- Leader: Vacant
- Founder: Leslie Manigat
- Founded: 1979
- Headquarters: Port-au-Prince, Haiti
- Ideology: Haitian nationalism Christian democracy Conservatism
- Political position: Centre-right
- International affiliation: Centrist Democrat International
- Regional affiliation: Christian Democrat Organization of America
- Colors: Green
- Chamber of Deputies: 0 / 119
- Senate: 0 / 30

Website
- rdnp-haiti.org

= Rally of Progressive National Democrats =

Political party in Haiti

The Rally of Progressive National Democrats (Rassemblement des démocrates nationaux progressistes, RDNP) is a political party in Haiti.

==History==
The RDNP was founded in 1979 by then exiled president Leslie Manigat.

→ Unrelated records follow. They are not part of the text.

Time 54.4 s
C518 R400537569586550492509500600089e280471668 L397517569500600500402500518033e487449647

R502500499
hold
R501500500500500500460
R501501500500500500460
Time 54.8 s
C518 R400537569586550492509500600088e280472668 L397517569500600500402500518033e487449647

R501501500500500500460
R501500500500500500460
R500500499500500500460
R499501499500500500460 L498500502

It was registered officially as political party on 25 May 1987, but only on 15 July 1987 was it recognized by the electoral authorities.

In the Haitian presidential election in 1988, Leslie Manigat wins with 50.2% of the popular vote and was elected president. In the parliamentary elections in 1990, RDNP elected only one seat in Senate. In Haitian presidential elections in February 2006, its candidate Leslie Manigat won 12.4% of the popular vote. In the 2006 Senate elections, the party picked up 10.7% of the popular vote, yet only 1 out of 30 Senators. In the 2006 Chamber of Deputies elections, the party won 4 out of 99 seats.
In the Haitian presidential elections of 28 November 2010, the RDNP presented as candidate Mirlande Manigat, wife of the RDNP's founder. She won the first round by carrying 31.37%, and in the second ballot with Michel Martelly, she lost with only 31.74%. However, in the Parliamentary elections, the RDNP lost the seat that it had in the Chamber.

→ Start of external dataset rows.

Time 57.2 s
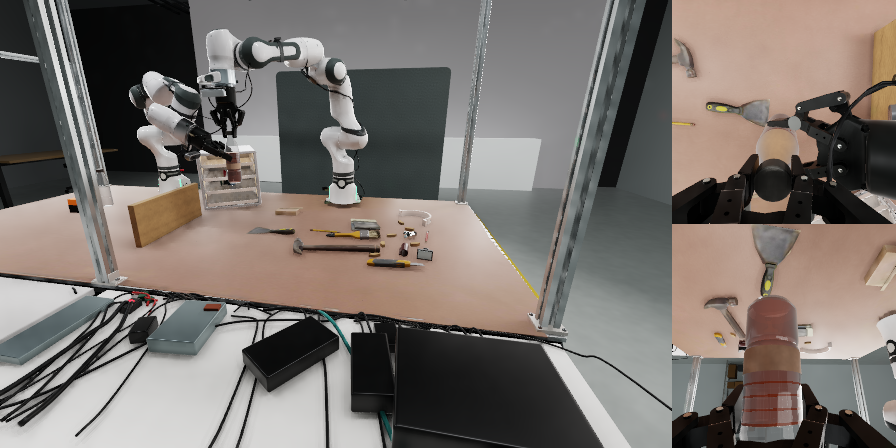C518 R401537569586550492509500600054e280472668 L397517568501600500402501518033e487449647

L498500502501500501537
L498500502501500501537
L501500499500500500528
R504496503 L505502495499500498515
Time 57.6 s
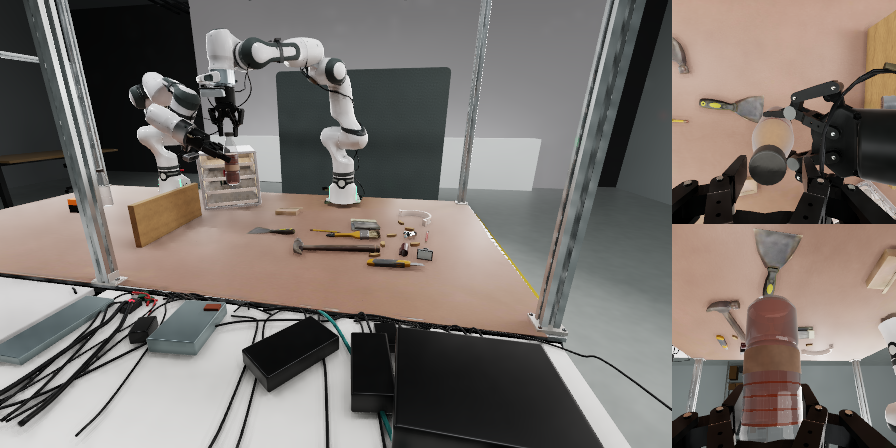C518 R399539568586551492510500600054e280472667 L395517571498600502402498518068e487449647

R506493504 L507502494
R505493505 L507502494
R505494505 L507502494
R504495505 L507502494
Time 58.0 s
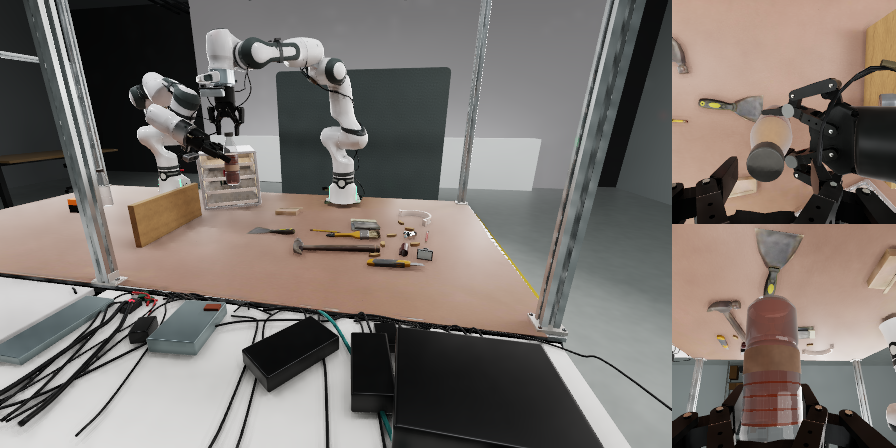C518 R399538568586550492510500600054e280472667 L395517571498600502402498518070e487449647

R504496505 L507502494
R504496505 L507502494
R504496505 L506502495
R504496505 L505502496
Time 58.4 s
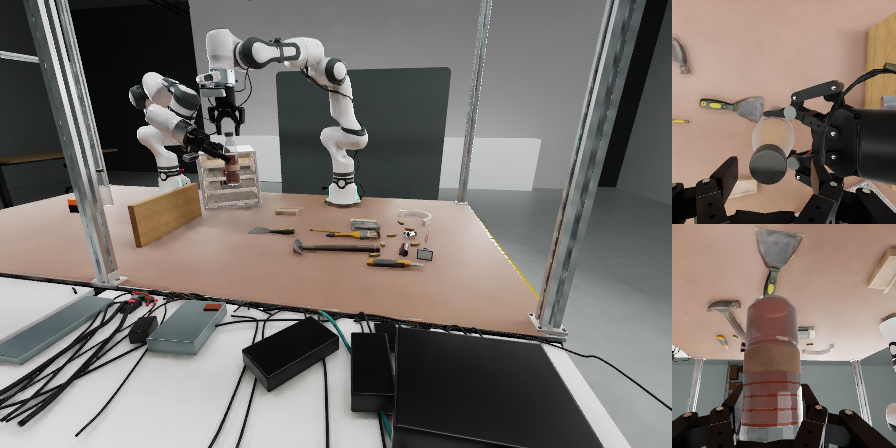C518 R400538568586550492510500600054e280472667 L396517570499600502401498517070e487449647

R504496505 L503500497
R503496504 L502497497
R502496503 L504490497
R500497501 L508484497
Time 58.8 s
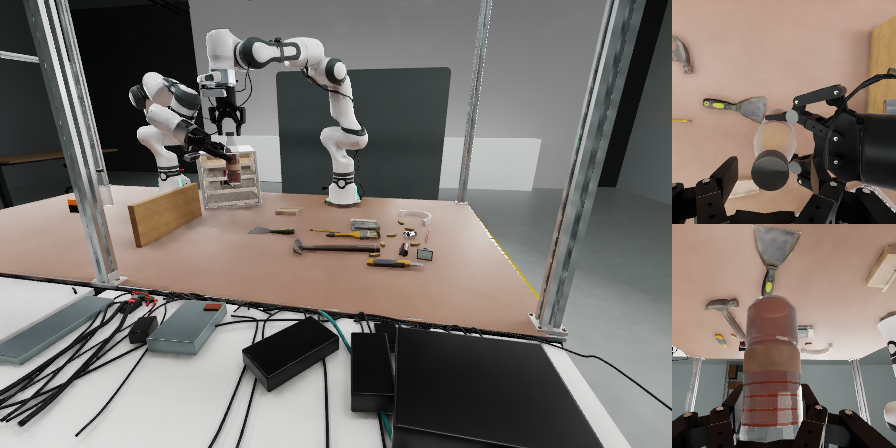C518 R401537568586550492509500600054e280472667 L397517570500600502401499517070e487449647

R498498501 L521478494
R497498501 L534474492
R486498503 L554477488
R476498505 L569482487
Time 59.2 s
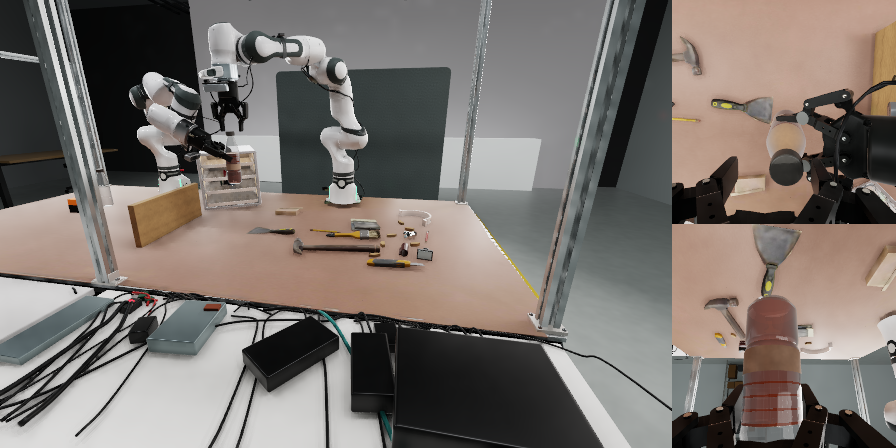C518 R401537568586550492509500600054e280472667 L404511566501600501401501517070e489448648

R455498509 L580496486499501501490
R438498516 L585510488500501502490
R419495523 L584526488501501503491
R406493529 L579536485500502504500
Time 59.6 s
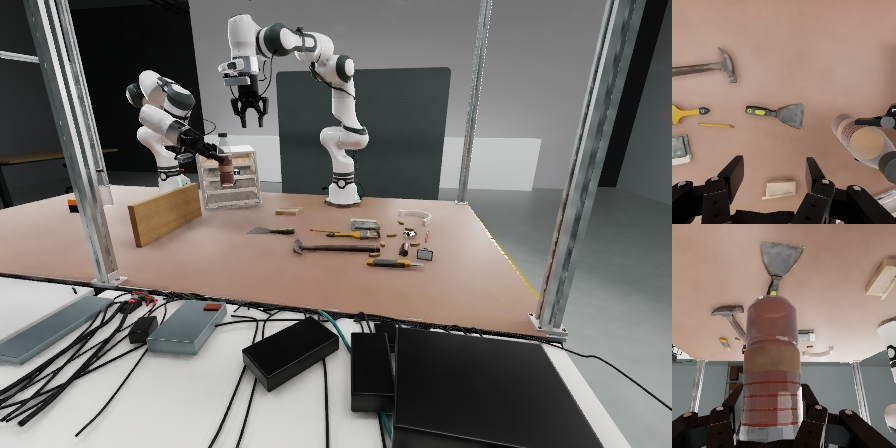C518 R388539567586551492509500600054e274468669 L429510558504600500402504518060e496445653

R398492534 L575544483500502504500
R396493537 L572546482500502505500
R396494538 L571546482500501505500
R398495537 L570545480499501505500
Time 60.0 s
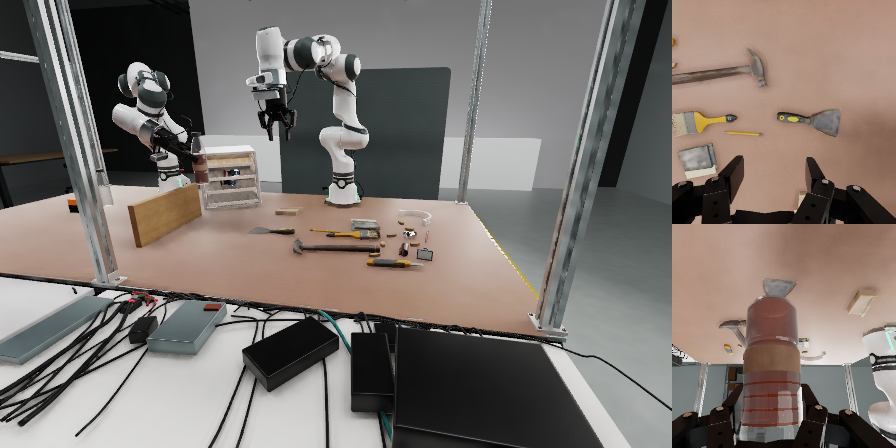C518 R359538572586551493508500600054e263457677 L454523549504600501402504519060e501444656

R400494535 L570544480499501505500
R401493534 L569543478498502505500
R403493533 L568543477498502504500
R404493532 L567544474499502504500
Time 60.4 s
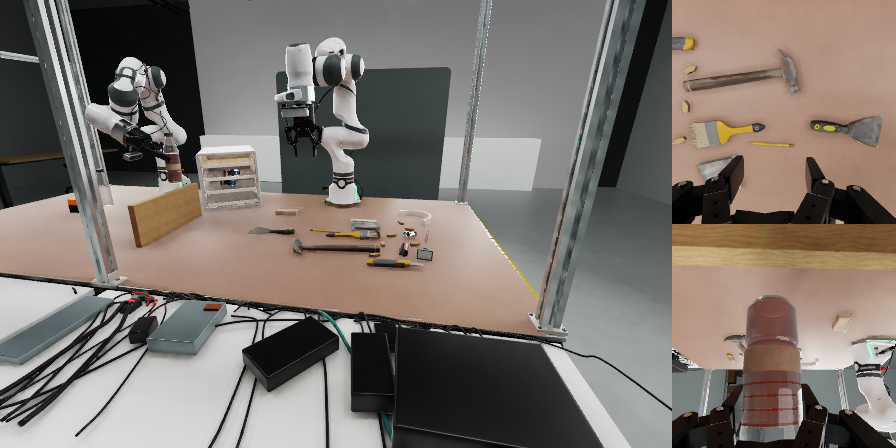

In 2013, the party became a member of the Patriotic Movement of the Democratic Opposition (Mouvement Patriotique de l'Opposition Démocratique, MOPOD), a coalition of parties that oppose to President Michel Martelly.

In 2018, Eric Jean Baptiste was promoted as the new general secretary of the party. Baptiste was later assassinated on the way to his home in the Laboule 12 area of Port-au-Prince on 28 October 2022, when his car was ambushed.